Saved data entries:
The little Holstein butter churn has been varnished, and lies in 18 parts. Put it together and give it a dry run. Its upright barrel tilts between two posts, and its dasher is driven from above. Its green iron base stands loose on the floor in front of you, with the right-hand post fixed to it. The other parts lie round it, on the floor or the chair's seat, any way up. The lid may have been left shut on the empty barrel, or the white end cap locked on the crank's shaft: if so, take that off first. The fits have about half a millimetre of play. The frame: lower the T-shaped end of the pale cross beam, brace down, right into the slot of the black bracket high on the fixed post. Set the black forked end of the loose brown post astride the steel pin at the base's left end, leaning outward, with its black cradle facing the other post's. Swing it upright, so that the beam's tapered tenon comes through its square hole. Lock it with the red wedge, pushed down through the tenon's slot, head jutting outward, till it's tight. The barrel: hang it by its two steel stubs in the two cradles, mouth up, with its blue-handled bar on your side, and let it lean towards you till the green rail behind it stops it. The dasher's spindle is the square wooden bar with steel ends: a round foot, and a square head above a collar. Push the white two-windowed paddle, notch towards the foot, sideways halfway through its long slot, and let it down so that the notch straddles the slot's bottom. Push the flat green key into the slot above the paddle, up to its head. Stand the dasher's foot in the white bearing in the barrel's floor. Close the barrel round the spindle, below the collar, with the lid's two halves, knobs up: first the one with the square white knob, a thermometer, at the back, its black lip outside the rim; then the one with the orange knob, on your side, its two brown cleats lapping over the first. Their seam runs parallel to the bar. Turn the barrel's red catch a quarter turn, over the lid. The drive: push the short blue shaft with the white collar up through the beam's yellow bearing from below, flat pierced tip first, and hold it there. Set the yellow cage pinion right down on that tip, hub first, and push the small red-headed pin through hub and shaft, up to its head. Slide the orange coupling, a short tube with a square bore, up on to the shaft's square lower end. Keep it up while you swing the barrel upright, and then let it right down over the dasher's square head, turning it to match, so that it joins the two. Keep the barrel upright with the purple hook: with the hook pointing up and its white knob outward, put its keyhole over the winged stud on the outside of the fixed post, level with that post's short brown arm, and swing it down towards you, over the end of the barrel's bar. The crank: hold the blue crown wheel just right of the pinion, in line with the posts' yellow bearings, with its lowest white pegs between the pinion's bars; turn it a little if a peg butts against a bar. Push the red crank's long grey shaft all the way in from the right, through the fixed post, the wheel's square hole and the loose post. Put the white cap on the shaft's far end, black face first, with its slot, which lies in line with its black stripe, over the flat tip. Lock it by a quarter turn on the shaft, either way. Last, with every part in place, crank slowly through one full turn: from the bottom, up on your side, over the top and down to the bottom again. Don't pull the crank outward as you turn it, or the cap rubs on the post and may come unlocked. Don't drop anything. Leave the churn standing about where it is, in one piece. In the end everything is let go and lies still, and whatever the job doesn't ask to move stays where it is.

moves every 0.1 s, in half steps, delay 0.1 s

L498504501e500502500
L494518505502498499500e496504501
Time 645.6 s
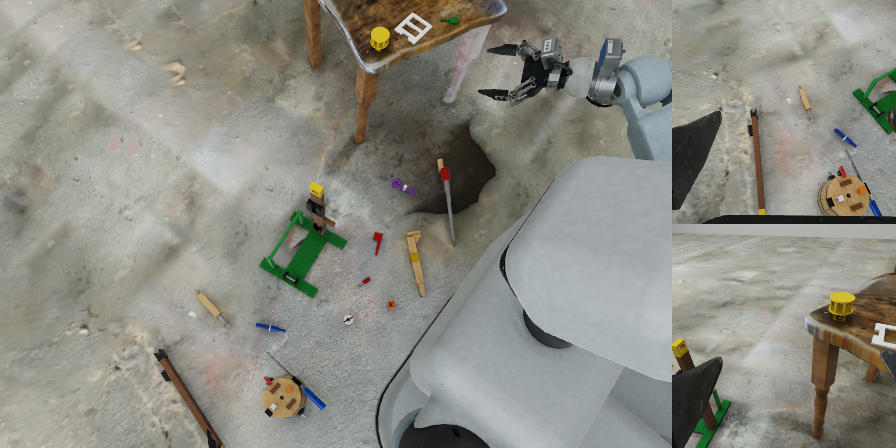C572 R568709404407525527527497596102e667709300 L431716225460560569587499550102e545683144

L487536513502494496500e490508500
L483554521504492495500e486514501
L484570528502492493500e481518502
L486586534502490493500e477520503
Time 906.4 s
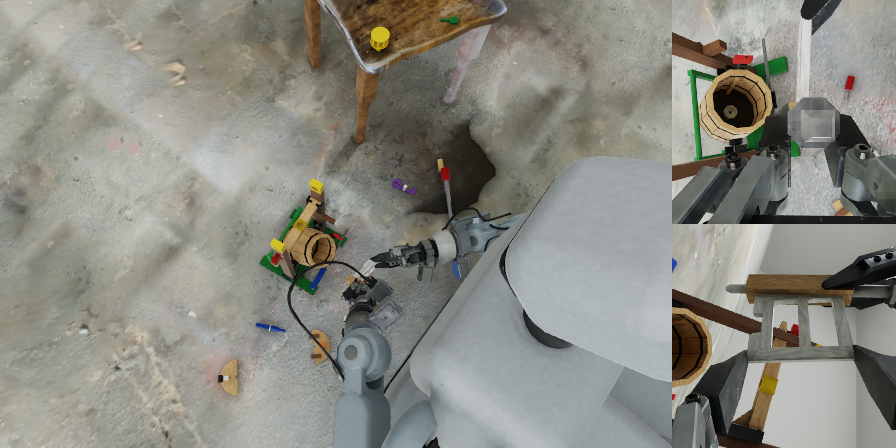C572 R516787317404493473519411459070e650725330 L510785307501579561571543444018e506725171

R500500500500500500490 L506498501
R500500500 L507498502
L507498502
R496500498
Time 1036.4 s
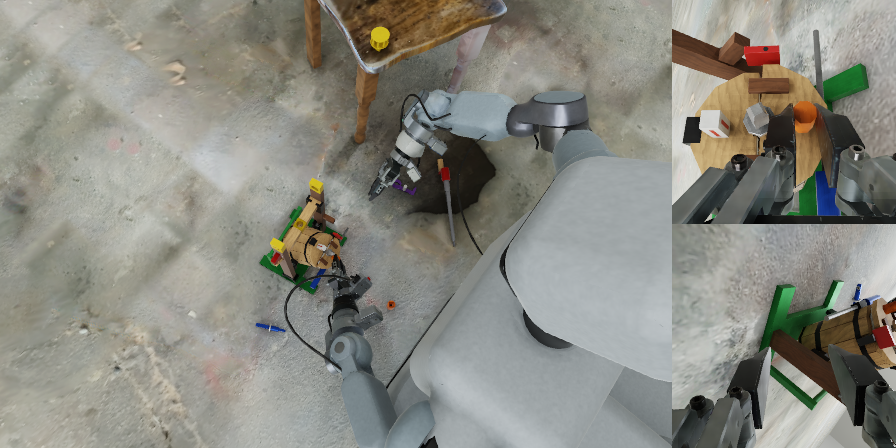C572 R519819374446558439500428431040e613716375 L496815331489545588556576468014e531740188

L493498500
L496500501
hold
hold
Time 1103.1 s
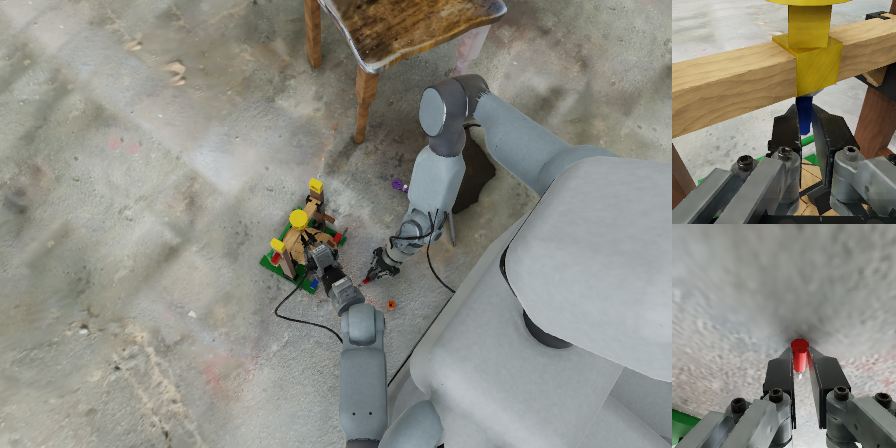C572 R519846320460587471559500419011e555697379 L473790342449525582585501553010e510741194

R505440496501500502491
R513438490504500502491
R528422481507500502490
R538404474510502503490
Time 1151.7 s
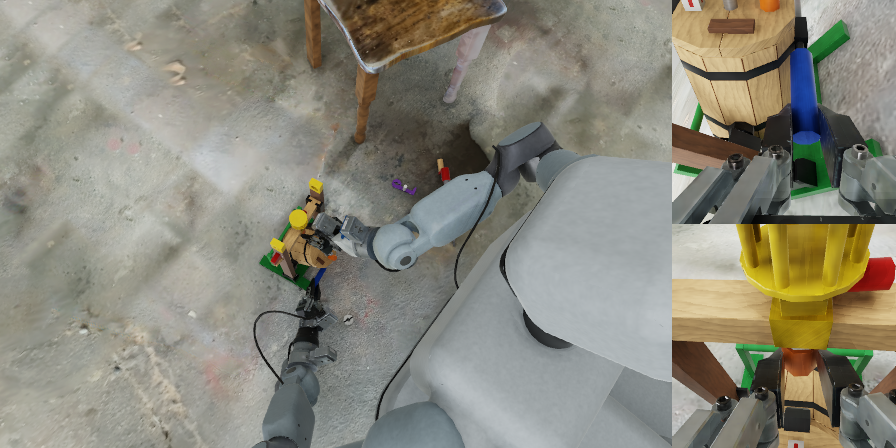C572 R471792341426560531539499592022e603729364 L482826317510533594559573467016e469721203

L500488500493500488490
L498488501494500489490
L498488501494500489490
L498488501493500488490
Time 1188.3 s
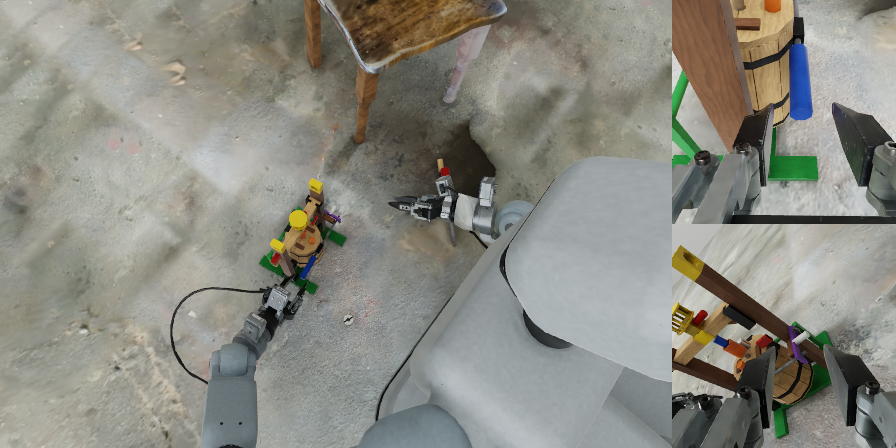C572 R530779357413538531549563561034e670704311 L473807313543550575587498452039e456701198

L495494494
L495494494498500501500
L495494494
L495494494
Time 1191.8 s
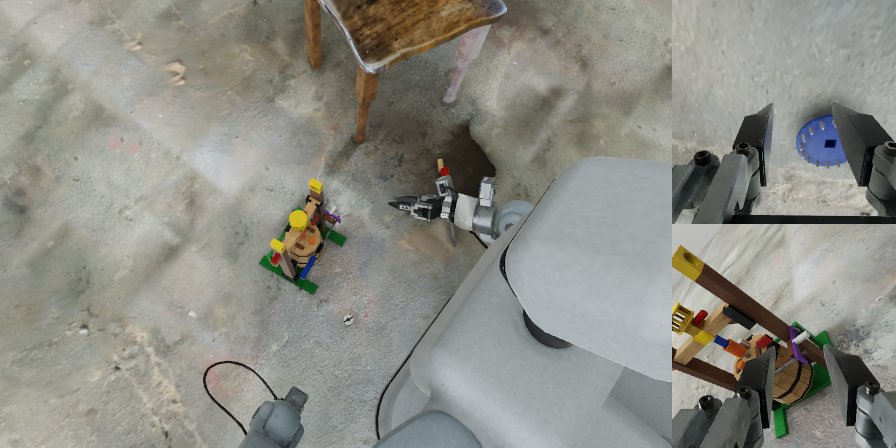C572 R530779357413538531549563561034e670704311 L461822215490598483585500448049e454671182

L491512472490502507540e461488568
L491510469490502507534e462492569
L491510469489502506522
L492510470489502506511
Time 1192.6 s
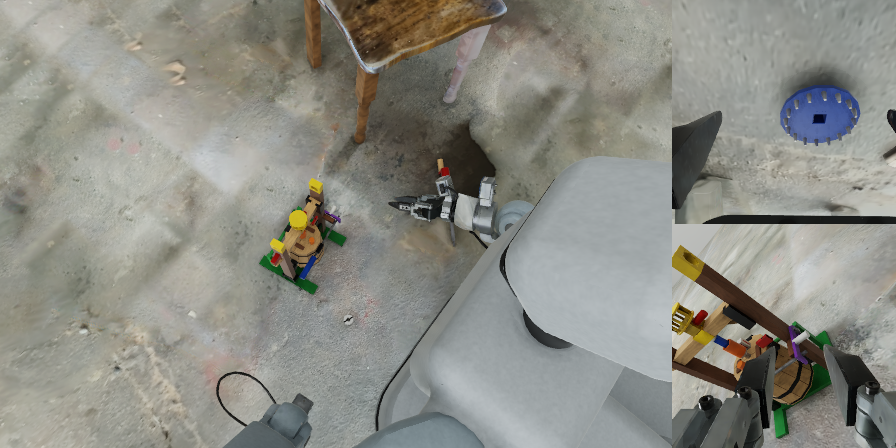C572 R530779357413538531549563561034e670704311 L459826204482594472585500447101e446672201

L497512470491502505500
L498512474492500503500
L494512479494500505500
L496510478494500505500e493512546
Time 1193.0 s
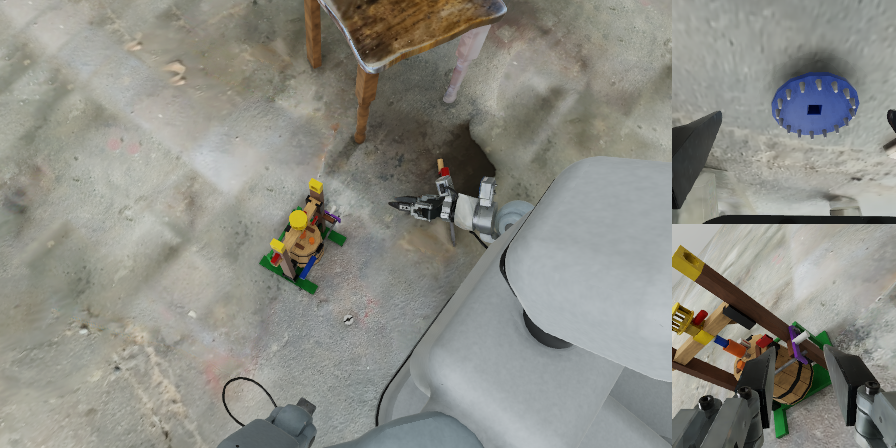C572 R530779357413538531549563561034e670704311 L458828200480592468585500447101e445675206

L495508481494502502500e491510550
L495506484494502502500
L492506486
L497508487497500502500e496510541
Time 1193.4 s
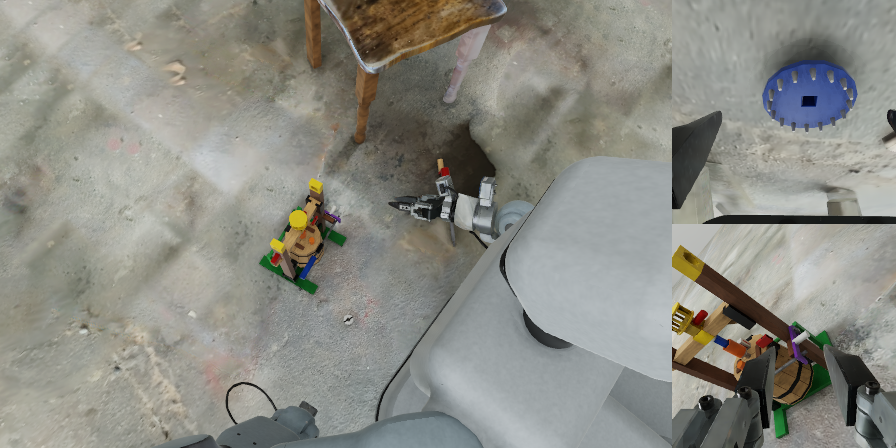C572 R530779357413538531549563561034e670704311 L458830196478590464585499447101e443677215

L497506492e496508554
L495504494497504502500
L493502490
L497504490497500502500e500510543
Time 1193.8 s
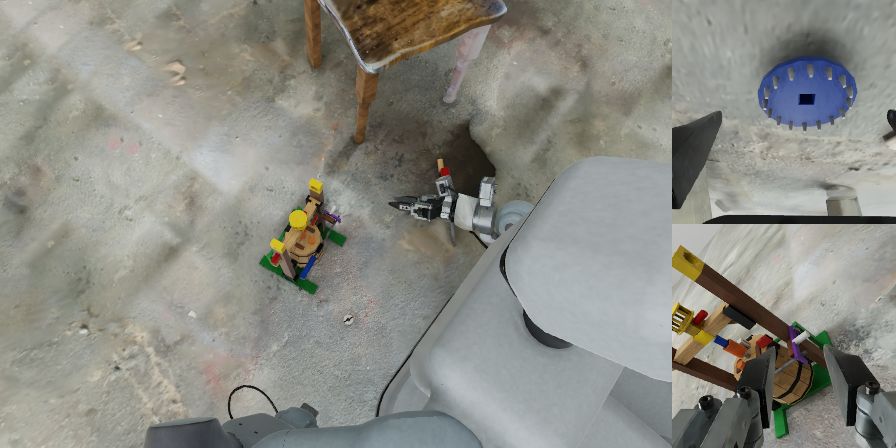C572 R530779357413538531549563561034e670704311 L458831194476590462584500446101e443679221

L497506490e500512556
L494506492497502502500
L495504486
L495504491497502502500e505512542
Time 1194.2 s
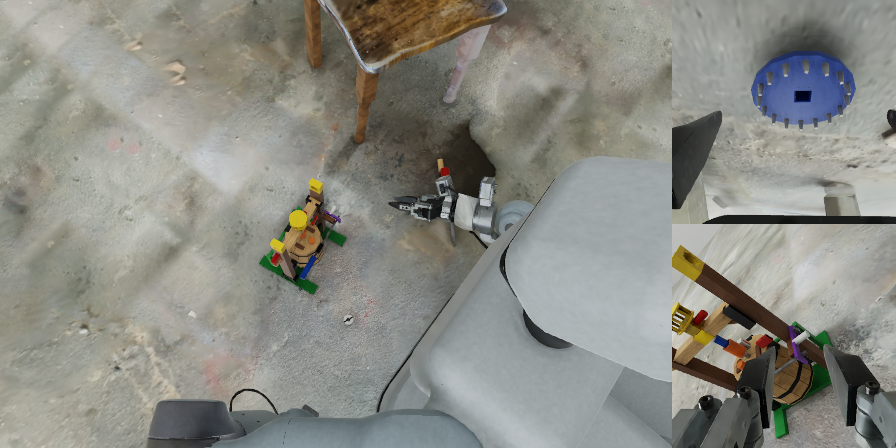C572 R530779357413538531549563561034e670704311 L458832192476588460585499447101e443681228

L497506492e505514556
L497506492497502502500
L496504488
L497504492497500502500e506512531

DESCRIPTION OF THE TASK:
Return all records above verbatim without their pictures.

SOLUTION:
The little Holstein butter churn has been varnished, and lies in 18 parts. Put it together and give it a dry run. Its upright barrel tilts between two posts, and its dasher is driven from above. Its green iron base stands loose on the floor in front of you, with the right-hand post fixed to it. The other parts lie round it, on the floor or the chair's seat, any way up. The lid may have been left shut on the empty barrel, or the white end cap locked on the crank's shaft: if so, take that off first. The fits have about half a millimetre of play. The frame: lower the T-shaped end of the pale cross beam, brace down, right into the slot of the black bracket high on the fixed post. Set the black forked end of the loose brown post astride the steel pin at the base's left end, leaning outward, with its black cradle facing the other post's. Swing it upright, so that the beam's tapered tenon comes through its square hole. Lock it with the red wedge, pushed down through the tenon's slot, head jutting outward, till it's tight. The barrel: hang it by its two steel stubs in the two cradles, mouth up, with its blue-handled bar on your side, and let it lean towards you till the green rail behind it stops it. The dasher's spindle is the square wooden bar with steel ends: a round foot, and a square head above a collar. Push the white two-windowed paddle, notch towards the foot, sideways halfway through its long slot, and let it down so that the notch straddles the slot's bottom. Push the flat green key into the slot above the paddle, up to its head. Stand the dasher's foot in the white bearing in the barrel's floor. Close the barrel round the spindle, below the collar, with the lid's two halves, knobs up: first the one with the square white knob, a thermometer, at the back, its black lip outside the rim; then the one with the orange knob, on your side, its two brown cleats lapping over the first. Their seam runs parallel to the bar. Turn the barrel's red catch a quarter turn, over the lid. The drive: push the short blue shaft with the white collar up through the beam's yellow bearing from below, flat pierced tip first, and hold it there. Set the yellow cage pinion right down on that tip, hub first, and push the small red-headed pin through hub and shaft, up to its head. Slide the orange coupling, a short tube with a square bore, up on to the shaft's square lower end. Keep it up while you swing the barrel upright, and then let it right down over the dasher's square head, turning it to match, so that it joins the two. Keep the barrel upright with the purple hook: with the hook pointing up and its white knob outward, put its keyhole over the winged stud on the outside of the fixed post, level with that post's short brown arm, and swing it down towards you, over the end of the barrel's bar. The crank: hold the blue crown wheel just right of the pinion, in line with the posts' yellow bearings, with its lowest white pegs between the pinion's bars; turn it a little if a peg butts against a bar. Push the red crank's long grey shaft all the way in from the right, through the fixed post, the wheel's square hole and the loose post. Put the white cap on the shaft's far end, black face first, with its slot, which lies in line with its black stripe, over the flat tip. Lock it by a quarter turn on the shaft, either way. Last, with every part in place, crank slowly through one full turn: from the bottom, up on your side, over the top and down to the bottom again. Don't pull the crank outward as you turn it, or the cap rubs on the post and may come unlocked. Don't drop anything. Leave the churn standing about where it is, in one piece. In the end everything is let go and lies still, and whatever the job doesn't ask to move stays where it is.

moves every 0.1 s, in half steps, delay 0.1 s

L498504501e500502500
L494518505502498499500e496504501
Time 645.6 s
C572 R568709404407525527527497596102e667709300 L431716225460560569587499550102e545683144

L487536513502494496500e490508500
L483554521504492495500e486514501
L484570528502492493500e481518502
L486586534502490493500e477520503
Time 906.4 s
C572 R516787317404493473519411459070e650725330 L510785307501579561571543444018e506725171

R500500500500500500490 L506498501
R500500500 L507498502
L507498502
R496500498
Time 1036.4 s
C572 R519819374446558439500428431040e613716375 L496815331489545588556576468014e531740188

L493498500
L496500501
hold
hold
Time 1103.1 s
C572 R519846320460587471559500419011e555697379 L473790342449525582585501553010e510741194

R505440496501500502491
R513438490504500502491
R528422481507500502490
R538404474510502503490
Time 1151.7 s
C572 R471792341426560531539499592022e603729364 L482826317510533594559573467016e469721203

L500488500493500488490
L498488501494500489490
L498488501494500489490
L498488501493500488490
Time 1188.3 s
C572 R530779357413538531549563561034e670704311 L473807313543550575587498452039e456701198

L495494494
L495494494498500501500
L495494494
L495494494
Time 1191.8 s
C572 R530779357413538531549563561034e670704311 L461822215490598483585500448049e454671182

L491512472490502507540e461488568
L491510469490502507534e462492569
L491510469489502506522
L492510470489502506511
Time 1192.6 s
C572 R530779357413538531549563561034e670704311 L459826204482594472585500447101e446672201

L497512470491502505500
L498512474492500503500
L494512479494500505500
L496510478494500505500e493512546
Time 1193.0 s
C572 R530779357413538531549563561034e670704311 L458828200480592468585500447101e445675206

L495508481494502502500e491510550
L495506484494502502500
L492506486
L497508487497500502500e496510541
Time 1193.4 s
C572 R530779357413538531549563561034e670704311 L458830196478590464585499447101e443677215

L497506492e496508554
L495504494497504502500
L493502490
L497504490497500502500e500510543
Time 1193.8 s
C572 R530779357413538531549563561034e670704311 L458831194476590462584500446101e443679221

L497506490e500512556
L494506492497502502500
L495504486
L495504491497502502500e505512542
Time 1194.2 s
C572 R530779357413538531549563561034e670704311 L458832192476588460585499447101e443681228

L497506492e505514556
L497506492497502502500
L496504488
L497504492497500502500e506512531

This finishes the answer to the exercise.